Here are a few content KPIs to measure:
- User engagement - This refers to how your visitors interact with your content via shares, comments, and mentions from other websites
- User behavior - This includes the number of unique visitors, bounce rate, page views, time on site, etc.
- Organic search traffic - You’re looking for increased organic traffic, the number of keywords you rank for, and more backlinks.
- Conversion rate - This could be more leads, better conversion rates, more email subscribers, or more products purchased.
Remember that content marketing is long-term and requires patience to see results.
Content Strategy Examples
There are countless examples of successful content strategies you can draw inspiration from.
Here are some of my favorite examples:
Canva
Canva is a unicorn startup valued at over $3.2 billion (link). Much of that growth has been due to a stellar content strategy and search engine rankings. They get over 7 million visitors per month from organic rankings alone.
A big catalyst for this growth was the focus on using guest blogging to grow authority from day one.
Hotjar
Hotjar is a SaaS company that specializes in heat mapping software for websites.
Even as a smaller SaaS company, its blog has over 100,000 monthly visitors. One of the core reasons is how detailed they go with their content.
For example, they rank for nearly every keyword related to heatmaps and tend to dominate the long-tail rankings.
Key Learnings
Creating a content marketing strategy can seem like a ton of time spent upfront, but you’ll reap the rewards from all this planning for years to come. The more effort you put into publishing and promoting quality content, your authority, traffic, and revenue will grow.

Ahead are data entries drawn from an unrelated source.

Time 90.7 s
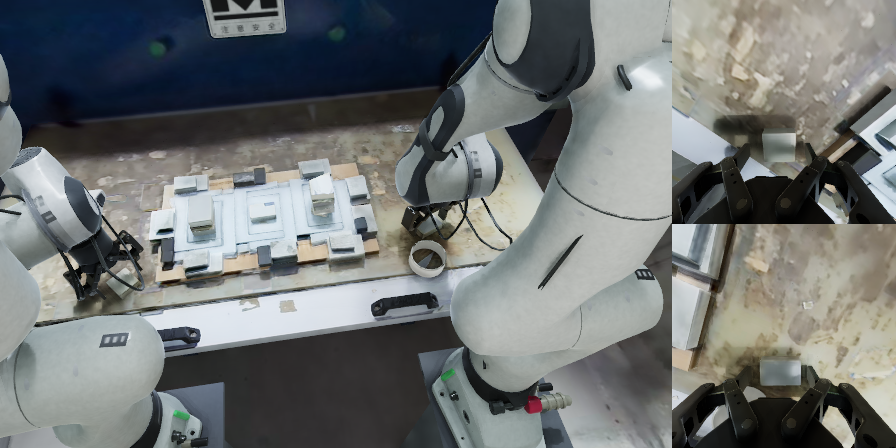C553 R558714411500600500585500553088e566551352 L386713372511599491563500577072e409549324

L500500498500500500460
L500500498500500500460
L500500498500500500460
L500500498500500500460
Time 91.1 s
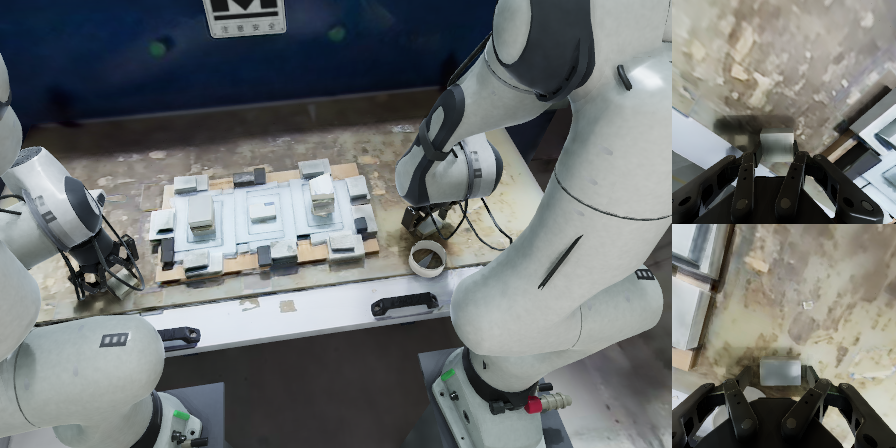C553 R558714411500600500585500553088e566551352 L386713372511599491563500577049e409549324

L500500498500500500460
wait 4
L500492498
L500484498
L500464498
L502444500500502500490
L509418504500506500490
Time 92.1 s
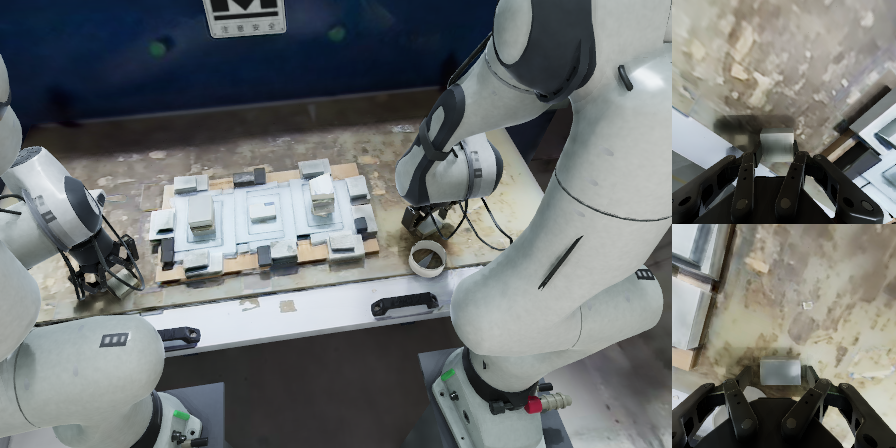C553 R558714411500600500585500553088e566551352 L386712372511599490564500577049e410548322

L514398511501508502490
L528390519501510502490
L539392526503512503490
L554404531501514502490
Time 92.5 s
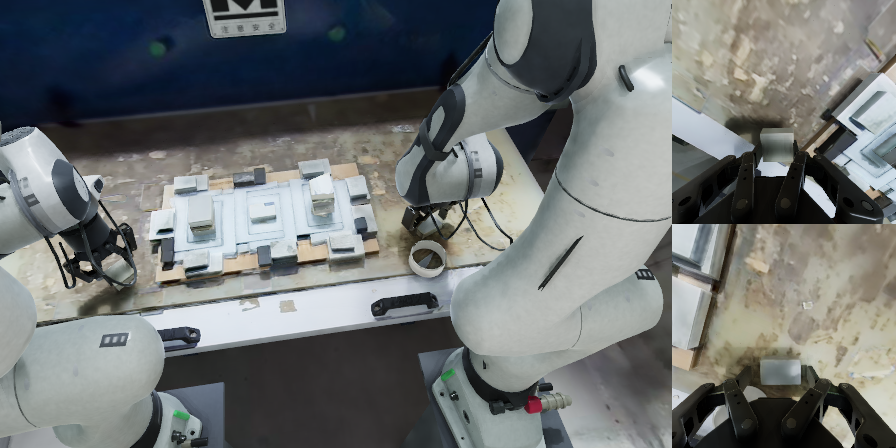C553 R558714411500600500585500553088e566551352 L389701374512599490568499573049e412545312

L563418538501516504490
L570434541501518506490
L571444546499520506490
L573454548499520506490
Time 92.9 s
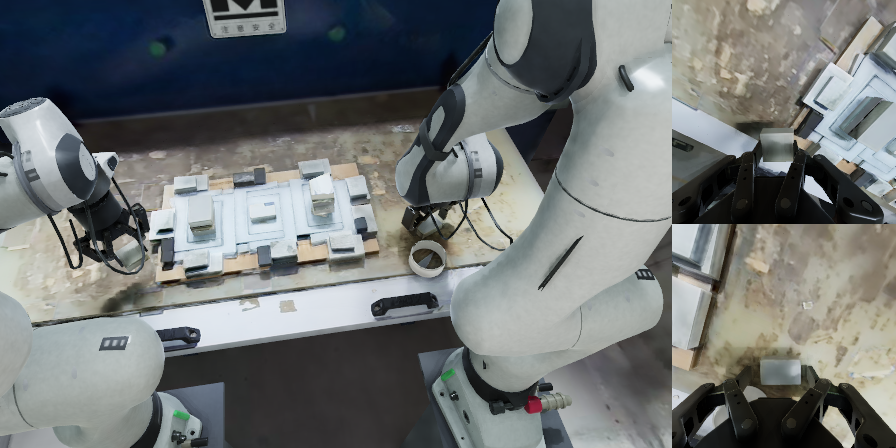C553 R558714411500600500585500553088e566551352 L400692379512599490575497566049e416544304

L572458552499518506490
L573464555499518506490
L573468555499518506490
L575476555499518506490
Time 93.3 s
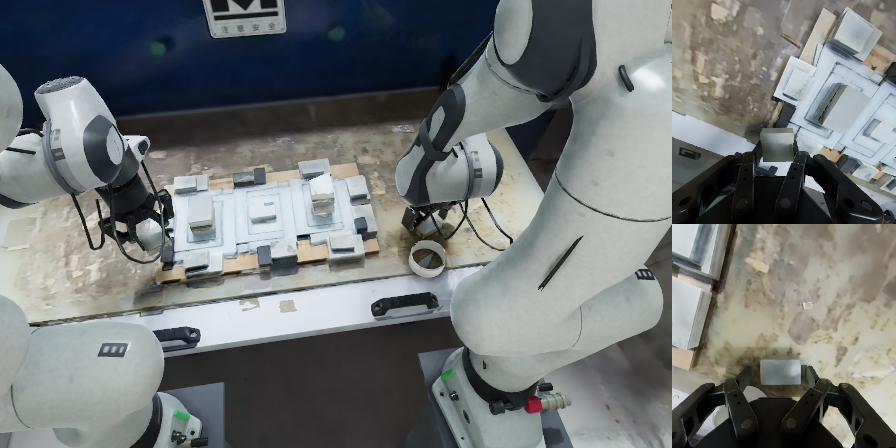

Without a content strategy in place, you will have difficulty achieving any results with your content.
Your content strategy is something you refine over time. The more you publish and the more experiments you run, the more data you’ll have to work with, and the better you’ll understand your audience.
Content strategy is a long-term investment.
You can reach your target audience with an effective content strategy while boosting traffic and revenue. Regarding long-term investment, you’ll have difficulty finding something more valuable than a content marketing strategy.